On the business side, decision makers are asking for some kinds of Operational Intelligence. In an episode of the a16z Podcast, they discussed The Future Of Decision-Making. They noticed that:
As companies digitize, they change the way they make decisions: decisions are made lower in the organization, based on data, and increasingly automated.
In another word, our application needs to provide real-time business related data, such as subscription numbers, churn rate, and so on. Since the data is updated in real-time, business people don't have to wait for a long feedback cycle (from weeks to years) to get a conclusion and then make a decision.

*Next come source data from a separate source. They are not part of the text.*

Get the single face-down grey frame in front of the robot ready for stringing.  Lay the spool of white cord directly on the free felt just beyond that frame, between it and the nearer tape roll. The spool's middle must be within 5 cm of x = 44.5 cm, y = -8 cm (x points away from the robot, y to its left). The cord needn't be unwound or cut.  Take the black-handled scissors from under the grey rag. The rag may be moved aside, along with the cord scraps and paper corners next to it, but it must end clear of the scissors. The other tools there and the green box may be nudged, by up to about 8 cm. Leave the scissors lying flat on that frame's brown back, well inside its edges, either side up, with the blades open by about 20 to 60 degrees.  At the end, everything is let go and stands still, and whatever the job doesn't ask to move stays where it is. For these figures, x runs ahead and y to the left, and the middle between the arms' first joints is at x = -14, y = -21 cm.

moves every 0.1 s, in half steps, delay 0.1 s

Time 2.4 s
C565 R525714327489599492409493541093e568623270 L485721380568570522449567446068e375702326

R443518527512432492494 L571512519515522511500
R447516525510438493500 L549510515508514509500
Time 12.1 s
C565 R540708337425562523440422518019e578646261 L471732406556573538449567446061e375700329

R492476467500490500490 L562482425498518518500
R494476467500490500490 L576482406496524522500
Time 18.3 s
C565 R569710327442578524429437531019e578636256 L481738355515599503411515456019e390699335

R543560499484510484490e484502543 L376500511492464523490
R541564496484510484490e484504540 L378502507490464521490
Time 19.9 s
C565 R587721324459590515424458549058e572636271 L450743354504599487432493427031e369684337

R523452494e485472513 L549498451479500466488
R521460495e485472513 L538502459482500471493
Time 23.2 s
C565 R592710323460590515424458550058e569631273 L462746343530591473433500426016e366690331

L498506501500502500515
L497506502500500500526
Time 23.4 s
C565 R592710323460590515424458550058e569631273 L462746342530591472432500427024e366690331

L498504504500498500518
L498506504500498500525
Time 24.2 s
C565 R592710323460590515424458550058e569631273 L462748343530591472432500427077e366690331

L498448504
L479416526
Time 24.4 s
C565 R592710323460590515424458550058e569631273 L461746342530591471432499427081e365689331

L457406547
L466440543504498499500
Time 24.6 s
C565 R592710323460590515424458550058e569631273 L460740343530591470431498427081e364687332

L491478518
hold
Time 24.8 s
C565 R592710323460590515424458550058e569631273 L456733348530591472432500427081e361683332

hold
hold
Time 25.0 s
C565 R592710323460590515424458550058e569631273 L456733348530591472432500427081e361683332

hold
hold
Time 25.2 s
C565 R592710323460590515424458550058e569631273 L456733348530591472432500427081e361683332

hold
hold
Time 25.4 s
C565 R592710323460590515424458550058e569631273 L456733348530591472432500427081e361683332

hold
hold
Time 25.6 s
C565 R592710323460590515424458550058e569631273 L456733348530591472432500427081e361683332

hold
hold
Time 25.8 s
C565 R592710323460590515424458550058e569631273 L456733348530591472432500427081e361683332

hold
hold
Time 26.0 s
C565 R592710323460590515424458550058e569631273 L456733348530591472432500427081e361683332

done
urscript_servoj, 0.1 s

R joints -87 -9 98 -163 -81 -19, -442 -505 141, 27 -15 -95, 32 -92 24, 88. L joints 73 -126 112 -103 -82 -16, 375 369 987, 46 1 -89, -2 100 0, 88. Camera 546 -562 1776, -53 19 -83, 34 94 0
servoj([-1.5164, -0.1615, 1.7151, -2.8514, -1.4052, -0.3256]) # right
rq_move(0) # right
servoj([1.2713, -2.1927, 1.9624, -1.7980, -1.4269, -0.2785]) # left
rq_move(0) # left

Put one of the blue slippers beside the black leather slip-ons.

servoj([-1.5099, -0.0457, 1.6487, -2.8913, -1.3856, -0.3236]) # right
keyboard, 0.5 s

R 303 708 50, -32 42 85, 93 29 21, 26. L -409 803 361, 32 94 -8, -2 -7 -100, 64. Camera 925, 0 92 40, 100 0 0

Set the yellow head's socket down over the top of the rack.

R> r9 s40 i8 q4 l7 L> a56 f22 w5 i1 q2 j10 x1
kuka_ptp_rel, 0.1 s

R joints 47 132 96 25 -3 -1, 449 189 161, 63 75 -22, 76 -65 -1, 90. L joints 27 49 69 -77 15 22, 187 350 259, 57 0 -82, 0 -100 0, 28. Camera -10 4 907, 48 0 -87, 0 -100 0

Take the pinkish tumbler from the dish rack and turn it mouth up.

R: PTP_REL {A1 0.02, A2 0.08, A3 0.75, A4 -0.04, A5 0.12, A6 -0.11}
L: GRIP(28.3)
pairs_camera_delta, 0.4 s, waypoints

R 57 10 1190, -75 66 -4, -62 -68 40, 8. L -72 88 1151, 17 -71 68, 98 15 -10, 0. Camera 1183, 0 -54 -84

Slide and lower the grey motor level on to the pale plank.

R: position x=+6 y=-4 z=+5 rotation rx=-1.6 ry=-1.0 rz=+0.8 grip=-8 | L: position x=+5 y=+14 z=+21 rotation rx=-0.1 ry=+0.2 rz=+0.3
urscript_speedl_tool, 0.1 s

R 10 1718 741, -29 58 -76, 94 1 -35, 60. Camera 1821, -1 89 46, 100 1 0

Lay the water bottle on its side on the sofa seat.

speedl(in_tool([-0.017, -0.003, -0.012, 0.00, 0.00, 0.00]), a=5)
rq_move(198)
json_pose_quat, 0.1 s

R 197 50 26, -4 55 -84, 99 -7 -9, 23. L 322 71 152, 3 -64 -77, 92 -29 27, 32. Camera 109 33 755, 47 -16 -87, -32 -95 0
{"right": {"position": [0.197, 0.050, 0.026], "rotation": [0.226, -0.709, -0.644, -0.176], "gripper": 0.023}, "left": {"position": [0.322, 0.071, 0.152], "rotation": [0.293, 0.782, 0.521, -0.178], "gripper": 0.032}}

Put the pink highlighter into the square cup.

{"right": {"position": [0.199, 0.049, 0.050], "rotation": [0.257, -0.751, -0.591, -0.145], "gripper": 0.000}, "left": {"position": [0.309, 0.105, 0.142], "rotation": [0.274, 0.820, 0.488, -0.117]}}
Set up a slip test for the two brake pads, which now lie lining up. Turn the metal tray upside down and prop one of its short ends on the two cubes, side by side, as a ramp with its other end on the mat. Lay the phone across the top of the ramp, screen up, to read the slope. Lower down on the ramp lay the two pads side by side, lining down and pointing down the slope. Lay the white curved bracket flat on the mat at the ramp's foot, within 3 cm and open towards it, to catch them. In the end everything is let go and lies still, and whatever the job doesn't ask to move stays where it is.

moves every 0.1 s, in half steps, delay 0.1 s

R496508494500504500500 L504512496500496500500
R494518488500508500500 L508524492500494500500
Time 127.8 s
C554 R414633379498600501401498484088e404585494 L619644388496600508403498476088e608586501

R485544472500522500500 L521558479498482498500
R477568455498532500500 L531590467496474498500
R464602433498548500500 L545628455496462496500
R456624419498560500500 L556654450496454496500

On the operation side, DevOps people are asking for the same thing, a better Operator Experience. In Operable Software, Fred Hebert explained why Observability is important:
- If we want our system to be reliable, we need to know when it misbehaves and when there are bugs.
- The general approach for this is monitoring
- In a nutshell, monitoring is the act of asking your system "how are you doing?", and checking for a response
- Monitoring generally tells you only whether something is wrong, but not what is wrong, nor why it is wrong.
- The identification of a fault is more generally resolved through observability.
- monitoring asks "how are you doing?"
- observability asks "what are you doing?"
- Observability comes from control theory
- self-regulating systems such as
- speed control on a car,
- flight stabilizers in airplanes.
- The gist of observability according to control theory is that by looking at the outputs of a system, you can infer its internal state.
To get a higher level of observability, our application needs to provide real-time data to infer its internal state. Again, real-time is the key here. Only with a short feedback loop, can a better Operator Experience be achieved.
The demands are high from both the business perspective and operation perspective. But I don't see any good solutions for this problem. That's also why in The Future Of Decision-Making, the hosts thought this problem is a great opportunity for starting a new business.